On average, it takes 17 years for new treatments to reach general clinical practice. This means that when patients visit a doctor in 2020, they will often receive guidance from 2003. For comparison: current practices date from a time before the iPhone! But during the pandemic, the pace of change in medical decision-making accelerated rapidly. COVID-19 was a new, highly communicable disease, and just as the data on the virus changed daily or weekly, so did the frontline nurses. The question now is how we can continue to respond to the latest medical science.
Case Study: The Speed of New Tests
COVID-19 tests are a vivid example of how quickly medical practice has changed during the pandemic. Initially, only nasal PCR tests were available that could only be performed by healthcare professionals. Within a few weeks, the instructions were updated so that patients can test themselves in the presence of a doctor, e. B. at drive-through test sites, and later alone in your own four walls. New tests soon became available, including saliva PCR tests, as well as antibody and antigen tests. We also kept receiving new information about certain manufacturers and tests. A 15-minute PCR test from Abbott Laboratories initially received much praise, but weeks later it was found to have a high false-negative rate. In short, the medical science of COVID-19 testing was changing rapidly, but in the face of the stress of the global crisis, medical practice has largely kept pace.
Can we keep this pace of innovation?
While COVID-19 offers an extreme case study for rapid medical advancement, it is just a matter of gradation. Approximately 2 million scientific articles are published each year, and new clinical guidelines are published every 1 to 3 years for each serious disease. In addition, there are new FDA notices and it leads to an information overload. A few years ago a common high blood pressure drug was found to contain a harmful pollutant, which resulted in a recall. However, months after this warning, I still saw new patients in my practice taking it.
The pandemic has shown that healthcare needs to be more responsive to changes in medicine, and it has shown that it can. But the way we did this isn’t scalable. We have kept pace with COVID-19 mainly because it has dominated the headlines and discourse in medicine and in our everyday lives. But that won’t work with the hundreds of conditions I handle in my practice every year.
Instead, here are some proven solutions to help doctors keep pace with the pace of change and better serve their patients:
Intelligent clinical decision support
The electronic health record system (EHR) I use in my clinical practice is little more than an expensive collection of scanned paper cards. I document decisions in it after I’ve made them – the EHR doesn’t help me make better decisions. Clinical decision support comes in a few forms, but it’s often not useful – take pop-up alerts for potential drug interactions, for example, which are generally just an unhelpful distraction.
If we want faster adoption of new clinical guidelines, we need intelligent decision support embedded in the EHR. When entering a patient’s medical history, Smart Support should ask additional questions to ensure that I am taking a complete medical history. When diagnosing, alternative possible diagnoses should be suggested in order to reduce misdiagnosis or to limit the search for drugs to those that have been shown to be effective.
Telementoring
It is not enough to have access to information on the latest medical science. In training we learn through “seeing one, making one, teaching one”. It is not enough just to see a pop-up in our EHR, although it helps. In medicine, learning is a social process.

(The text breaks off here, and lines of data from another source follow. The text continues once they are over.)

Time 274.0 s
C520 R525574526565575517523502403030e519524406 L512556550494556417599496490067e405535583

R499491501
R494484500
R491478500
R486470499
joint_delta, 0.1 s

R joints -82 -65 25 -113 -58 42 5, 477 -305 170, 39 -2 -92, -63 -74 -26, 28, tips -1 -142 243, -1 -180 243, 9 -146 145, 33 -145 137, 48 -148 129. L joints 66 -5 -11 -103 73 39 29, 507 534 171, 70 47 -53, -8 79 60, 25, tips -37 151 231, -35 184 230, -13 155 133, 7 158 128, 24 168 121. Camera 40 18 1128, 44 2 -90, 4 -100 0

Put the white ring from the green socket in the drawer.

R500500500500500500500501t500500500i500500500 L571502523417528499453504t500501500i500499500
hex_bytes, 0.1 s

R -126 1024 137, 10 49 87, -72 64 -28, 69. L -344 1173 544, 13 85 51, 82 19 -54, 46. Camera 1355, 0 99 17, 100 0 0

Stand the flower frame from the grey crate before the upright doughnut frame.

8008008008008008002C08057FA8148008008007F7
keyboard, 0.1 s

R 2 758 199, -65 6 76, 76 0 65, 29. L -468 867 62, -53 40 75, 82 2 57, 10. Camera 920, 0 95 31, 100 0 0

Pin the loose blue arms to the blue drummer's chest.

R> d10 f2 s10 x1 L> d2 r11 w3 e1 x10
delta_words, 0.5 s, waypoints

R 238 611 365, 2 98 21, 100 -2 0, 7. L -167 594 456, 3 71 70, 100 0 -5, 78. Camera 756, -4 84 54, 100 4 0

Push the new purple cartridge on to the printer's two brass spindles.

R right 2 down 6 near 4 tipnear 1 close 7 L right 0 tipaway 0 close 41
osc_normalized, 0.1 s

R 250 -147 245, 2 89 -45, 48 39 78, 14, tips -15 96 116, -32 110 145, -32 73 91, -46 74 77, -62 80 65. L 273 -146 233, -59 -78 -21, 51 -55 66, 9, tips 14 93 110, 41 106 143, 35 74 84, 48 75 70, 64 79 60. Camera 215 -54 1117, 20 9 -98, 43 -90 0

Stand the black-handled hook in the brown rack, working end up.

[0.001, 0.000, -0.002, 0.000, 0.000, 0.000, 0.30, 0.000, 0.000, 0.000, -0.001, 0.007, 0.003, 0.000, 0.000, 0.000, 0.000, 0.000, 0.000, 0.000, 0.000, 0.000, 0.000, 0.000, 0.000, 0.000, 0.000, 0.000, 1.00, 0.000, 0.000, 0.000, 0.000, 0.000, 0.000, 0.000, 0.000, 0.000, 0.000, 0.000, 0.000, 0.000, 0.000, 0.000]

A proven model for leveraging social learning once clinicians enter clinical practice is telementoring, developed by Sanjeev Arora, MD. As a liver specialist at an academic medical center in New Mexico, Arora looked at patients for patients with hepatitis C complications that might have been preventable with previous treatment. Knowing that he couldn’t treat every patient with hepatitis C in the state, he set up a hub-and-spoke system where family doctors in the community would video-confer cases weekly to specialists at his academic medical center. This gave them the opportunity to learn how best to treat hepatitis C from real patient cases.
In an article in the New England Journal of Medicine, Arora and colleagues demonstrated that with this experiential learning, these community physicians were able to treat hepatitis C as well as specialists.
Doctor Scorecards
Doctors are naturally driven to improve themselves, but we often don’t because we lack reliable, objective data to show where improvement is actually needed. Surgeon and researcher Marty Makary, MD, MPH, editor-in-chief of MedPage Today, has developed a method that doctors can use to obtain such information. Using a national record, Makary sent hundreds of Mohs microsurgeons a letter stating their performance in Mohs operations compared to their peers. Without sticks or carrots, the data alone changed the behavior of doctors. Doctors rated as outliers compared to their peers saw a remarkable 83% improvement in their practice. The key to the success of these doctor scorecards was that they came from a colleague, were objective, and were not intended for payment or punishment, but for learning.
Taken together, these three innovations have the potential to dramatically accelerate the pace of innovation at the cutting edge of care. We needed a global pandemic to update our clinical practice faster. It is now up to us whether we maintain and scale these improvements.
Shantanu Nundy, MD, MBA, is a practicing family doctor, Chief Medical Officer at Accolade, and author of Care After Covid: What the Pandemic Revealed is Broken in Healthcare and How to Revent It.